At 2:00, I walk to meet M, a fellow traveler, at Bean Around the World on Main and10th. We compare notes about living in The World of People Who Don’t Have Day Jobs, until I realize I really don’t have much to say about it yet. Today’s the first day I’ve realized I’m actually living in it, so I’d better start paying attention!
From there, I head off to the part of this new world called IGA. Who shops for their groceries at 3:00 on a Monday afternoon? Now I know. Me and a bunch of other people who apparently don’t work from 9-5. What are their stories, I wonder? The stay-at-home dad with the little kid in his cart is easy to peg, but what about the rest of them? Women older than me, men younger than me, everyone’s got their story. I’ll have to come back to watch them.
I call my mom from the chips aisle to ask her advice on a marinade for the steak I’m buying (I think it’s the first time I’ve ever actually bought a steak to bbq… strange but true). She answers her cell phone from the lobby of the hotel in Santa Barbara where she’s about to check in, and gives me the information I seek. She and two of her best friends have just driven up from L.A. for their annual pilgrimage to the Music Academy of the West, where they’d just attended a solo piano masterclass. My mom’s so cool I can hardly stand it. When we hang up from our 60-second call, I have an intense flash of gratitude and love for this woman. I am thankful beyond words for her.
I carry my couple of canvas bags out of the store and start walking home. Passing by JJ Beans on Main and 14th, I see a beautiful woman with long dark hair, about my age, sitting by herself at an inside table, looking out of the open window space. Is she waiting for someone, I wonder, or just sitting alone? I decide to find out, and walk inside. I buy a little bottle of Perrier (strictly a decoy, though I am in fact thirsty) and take a seat at a table near hers. She’s not waiting for someone – I can see she doesn’t have another chair at her table – but she also looks like she’s not interested in engaging, so I don’t.
Now that I’m here, though, I sit and look around and wonder again, who are these people? Are they working? Lots of moms. Lots of laptops. One young woman is clearly studying for school – I comment on how cool it is to have places like this to study in – there was no such animal when I was in school. She agrees, though says she spends too much money on coffee, which she actually needs to concentrate on the biology coursework she’s got in front of her. Good luck with that, little sister.

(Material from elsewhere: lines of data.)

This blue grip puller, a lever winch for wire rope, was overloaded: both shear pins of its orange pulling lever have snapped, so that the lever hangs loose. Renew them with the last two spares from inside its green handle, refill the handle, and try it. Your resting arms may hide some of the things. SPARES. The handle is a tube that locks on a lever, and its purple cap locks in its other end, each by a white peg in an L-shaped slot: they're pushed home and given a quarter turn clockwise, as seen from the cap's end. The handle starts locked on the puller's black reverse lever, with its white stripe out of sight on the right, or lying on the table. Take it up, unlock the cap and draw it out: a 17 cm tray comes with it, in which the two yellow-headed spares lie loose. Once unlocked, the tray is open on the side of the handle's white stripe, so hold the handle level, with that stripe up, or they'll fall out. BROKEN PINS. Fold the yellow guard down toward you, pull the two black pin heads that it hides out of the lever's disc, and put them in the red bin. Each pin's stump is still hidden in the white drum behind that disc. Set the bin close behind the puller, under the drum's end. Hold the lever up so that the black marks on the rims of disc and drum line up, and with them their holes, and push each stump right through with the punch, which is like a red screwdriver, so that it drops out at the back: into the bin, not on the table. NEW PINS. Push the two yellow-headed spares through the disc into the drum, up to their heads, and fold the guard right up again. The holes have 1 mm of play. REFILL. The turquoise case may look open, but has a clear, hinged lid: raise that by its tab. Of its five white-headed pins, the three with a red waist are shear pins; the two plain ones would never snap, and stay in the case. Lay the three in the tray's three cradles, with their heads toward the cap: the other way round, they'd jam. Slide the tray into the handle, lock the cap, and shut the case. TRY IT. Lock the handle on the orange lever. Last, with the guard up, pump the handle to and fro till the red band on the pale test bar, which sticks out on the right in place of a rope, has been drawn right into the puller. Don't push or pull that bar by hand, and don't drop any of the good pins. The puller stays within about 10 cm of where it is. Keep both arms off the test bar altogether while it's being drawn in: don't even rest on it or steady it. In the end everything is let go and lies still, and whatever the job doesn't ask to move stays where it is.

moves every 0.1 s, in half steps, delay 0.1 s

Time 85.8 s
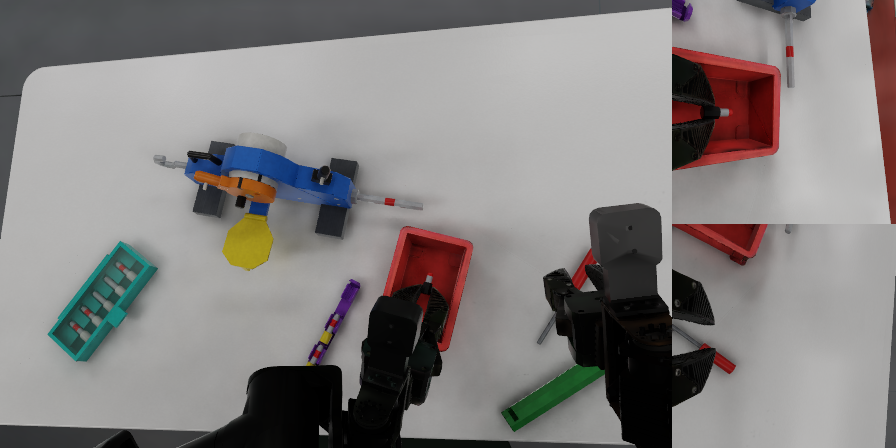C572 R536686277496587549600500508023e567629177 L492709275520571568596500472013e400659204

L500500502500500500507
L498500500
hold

Mostly, I notice how busy the place is. There are few empty tables… quieter than a Saturday afternoon, but still thriving. The woman who sells me the Perrier says it’s always like this.
So it’s true – there IS a whole world of people who are outside of offices on weekday afternoons, who live in this alternate universe. I feel like Gulliver, having just stumbled into the land of the Lilliputians. So many stories to uncover, so many stories to be told. This feels like just the entrance I’ve been seeking.
And so, with this blog, I begin my journey of living in this new world. Let’s see where it takes us, shall we?